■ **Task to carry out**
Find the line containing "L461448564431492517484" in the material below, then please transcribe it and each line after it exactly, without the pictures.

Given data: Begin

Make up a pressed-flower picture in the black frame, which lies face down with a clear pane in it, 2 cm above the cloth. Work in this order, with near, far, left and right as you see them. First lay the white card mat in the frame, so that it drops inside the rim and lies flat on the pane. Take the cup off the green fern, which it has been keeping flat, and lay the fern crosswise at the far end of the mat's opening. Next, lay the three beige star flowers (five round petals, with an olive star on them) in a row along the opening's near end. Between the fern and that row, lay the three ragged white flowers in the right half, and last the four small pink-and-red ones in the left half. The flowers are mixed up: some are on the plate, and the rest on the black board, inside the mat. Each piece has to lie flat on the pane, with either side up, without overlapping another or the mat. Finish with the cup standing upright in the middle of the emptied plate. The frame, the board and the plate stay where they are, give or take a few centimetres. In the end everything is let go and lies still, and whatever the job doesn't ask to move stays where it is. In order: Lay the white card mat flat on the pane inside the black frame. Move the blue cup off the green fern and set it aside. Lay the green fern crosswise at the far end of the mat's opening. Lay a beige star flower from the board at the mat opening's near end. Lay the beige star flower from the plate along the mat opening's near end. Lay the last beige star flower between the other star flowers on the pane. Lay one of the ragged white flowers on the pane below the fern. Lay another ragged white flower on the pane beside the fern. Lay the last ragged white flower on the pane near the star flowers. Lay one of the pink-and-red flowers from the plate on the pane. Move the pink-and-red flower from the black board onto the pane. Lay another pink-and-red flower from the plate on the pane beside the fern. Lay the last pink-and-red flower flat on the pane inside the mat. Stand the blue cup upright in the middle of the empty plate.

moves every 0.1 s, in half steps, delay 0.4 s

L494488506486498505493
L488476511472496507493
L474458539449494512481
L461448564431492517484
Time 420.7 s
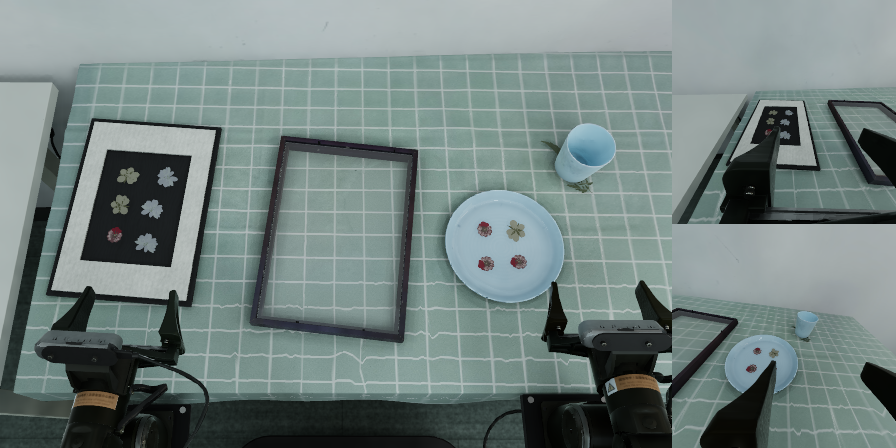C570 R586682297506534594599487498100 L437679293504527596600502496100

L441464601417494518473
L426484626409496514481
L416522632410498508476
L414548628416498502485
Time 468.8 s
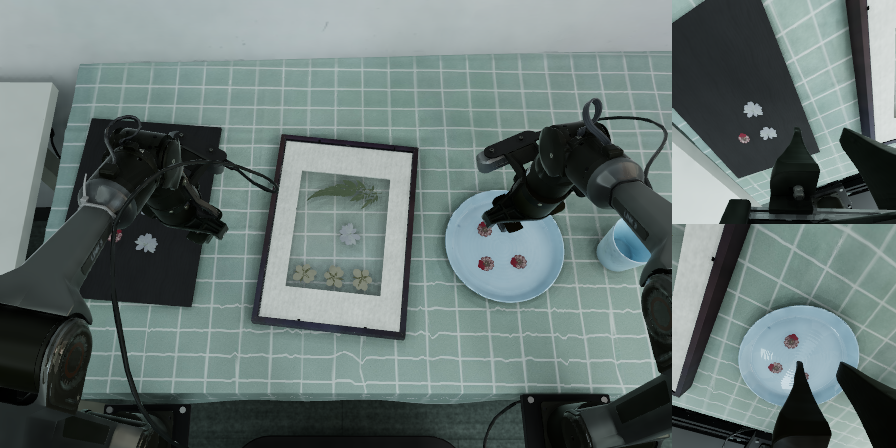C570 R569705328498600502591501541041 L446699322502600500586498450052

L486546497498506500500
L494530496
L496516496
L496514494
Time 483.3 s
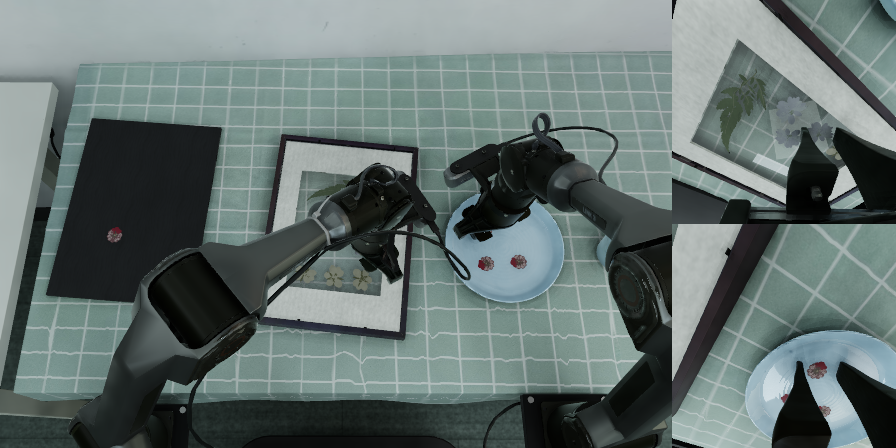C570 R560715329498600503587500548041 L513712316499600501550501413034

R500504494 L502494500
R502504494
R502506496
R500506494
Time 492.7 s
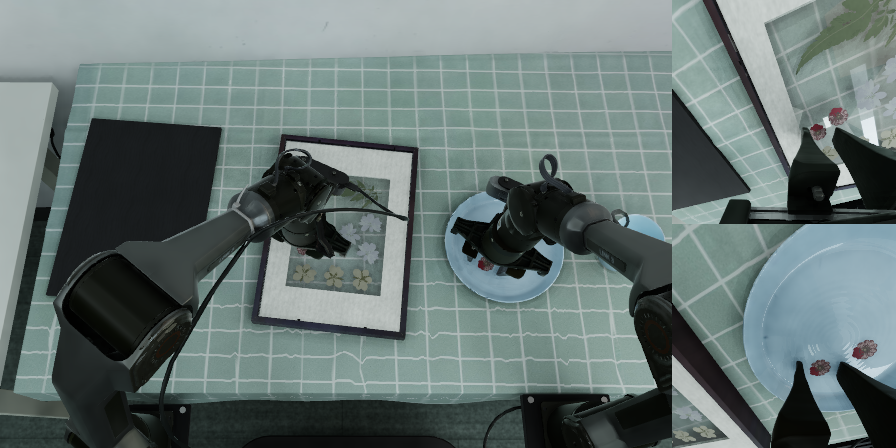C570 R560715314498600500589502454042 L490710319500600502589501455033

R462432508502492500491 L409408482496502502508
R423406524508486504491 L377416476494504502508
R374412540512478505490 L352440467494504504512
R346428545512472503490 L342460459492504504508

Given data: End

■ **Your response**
L461448564431492517484
Time 420.7 s
C570 R586682297506534594599487498100 L437679293504527596600502496100

L441464601417494518473
L426484626409496514481
L416522632410498508476
L414548628416498502485
Time 468.8 s
C570 R569705328498600502591501541041 L446699322502600500586498450052

L486546497498506500500
L494530496
L496516496
L496514494
Time 483.3 s
C570 R560715329498600503587500548041 L513712316499600501550501413034

R500504494 L502494500
R502504494
R502506496
R500506494
Time 492.7 s
C570 R560715314498600500589502454042 L490710319500600502589501455033

R462432508502492500491 L409408482496502502508
R423406524508486504491 L377416476494504502508
R374412540512478505490 L352440467494504504512
R346428545512472503490 L342460459492504504508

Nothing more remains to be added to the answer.